L’accusa è quella di rastrellare contatti attingendo alle caselle di posta elettronica personali fornite per scopi di sicurezza, contatti a cui verrebbero inviate email con insistenti inviti a connettersi con l’utente o a prendere parte alla rete sociale di LinkedIn: il social network è ora nel mirino di una class action intentata da quattro utenti statunitensi.
Email imbarazzanti, inviate a ex-partner, a colleghi di lavoro ritenuti non equilibrati, alla concorrenza, a persone che probabilmente non ricordano affatto il nome del mittente che LinkedIn ha impersonato per disseminare i propri inviti. Per questo motivo quattro utenti del social network hanno sporto denuncia : nel momento in cui ci si iscrive al social network, LinkedIn chiede di fornire un indirizzo email personale per confermare la propria identità e per recuperare eventuali dati di accesso perduti. Questo indirizzo email, qualora l’utente si lasciasse convincere a intessere una di contatti più fitta e non leggesse con attenzione le condizioni d’uso, finisce per trasformarsi in un distributore di inviti indifferenziati, importando gli indirizzi dei propri contatti e disseminando email a nome del possessore dell’account.
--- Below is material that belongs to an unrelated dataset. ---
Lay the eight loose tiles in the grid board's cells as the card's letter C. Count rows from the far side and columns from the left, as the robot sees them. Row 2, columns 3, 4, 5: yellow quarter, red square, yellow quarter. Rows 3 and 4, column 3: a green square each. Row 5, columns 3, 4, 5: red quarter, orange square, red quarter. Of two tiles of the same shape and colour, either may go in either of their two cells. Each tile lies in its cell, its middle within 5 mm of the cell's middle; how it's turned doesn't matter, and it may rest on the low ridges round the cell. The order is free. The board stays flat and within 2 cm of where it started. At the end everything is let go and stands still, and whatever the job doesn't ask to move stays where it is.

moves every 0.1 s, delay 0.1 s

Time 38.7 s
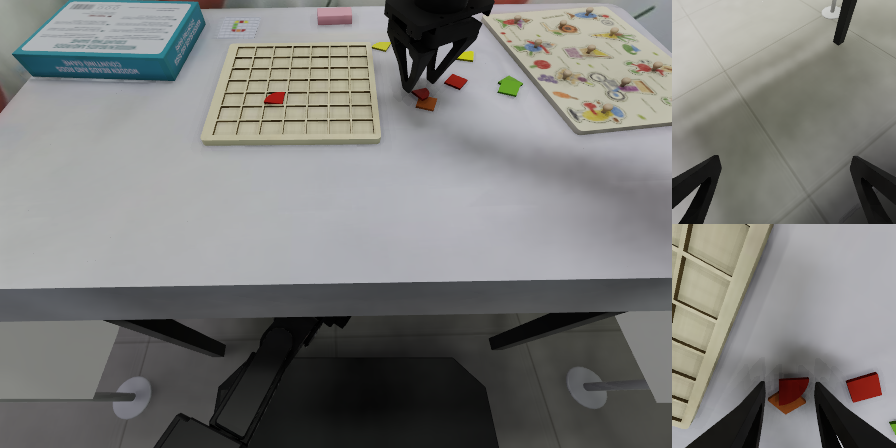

Il nodo della questione, sottolinea l’accusa, è il metodo con cui LinkedIn procede al prelievo delle email di soggetti terzi: “Se un utente LinkedIn lascia aperto il proprio account di una email esterna, LinkedIn si spaccia per l’utente e scarica sui propri server gli indirizzi email contenuti ovunque nell’account”. Il tutto, denunciano gli utenti senza però fornire alcun dettaglio tecnico, senza richiedere una password o senza ottenere il consenso dall’utente.
L’obiettivo di LinkedIn? Quello di tempestare questi contatti di inviti formato email (in un numero di tre , per evitare che il messaggio sfugga al destinatario) a nome dell’utente, con un meccanismo poco chiaro per interrompere il processo. Il tutto per conquistare nuovi membri, oltre ai 238 milioni che il social network vantava nel mese di giugno 2013, assorbiti grazie anche a queste pratiche virali. Si tratterebbe di membri che, secondo l’accusa, valgono non poco, dato che LinkedIn vende ai propri utenti a un prezzo di 10 dollari il contatto con account non direttamente collegati alla propria rete di conoscenze, altrimenti irraggiungibili.
L’accusa pretende che LinkedIn ponga fine a queste pratiche, che violerebbero le leggi sulla privacy, le leggi che tutelano dalle intercettazioni e dall’accesso non autorizzato alle informazioni, che regolano le comunicazioni commerciali, e chiede un risarcimento non meglio specificato.
LinkedIn non ha esitato a replicare smentendo qualsiasi comportamento illegale e ribadendo il proprio impegno nell’agire con la massima trasparenza rispetto agli utenti. Semplicemente, il comportamento descritto nella class action “non è vero”: la pratica di importare i contatti dell’utente da fonti terze, oltre ad essere comune a pressoché qualsiasi social network, sarebbe sotto il completo controllo dell’utente.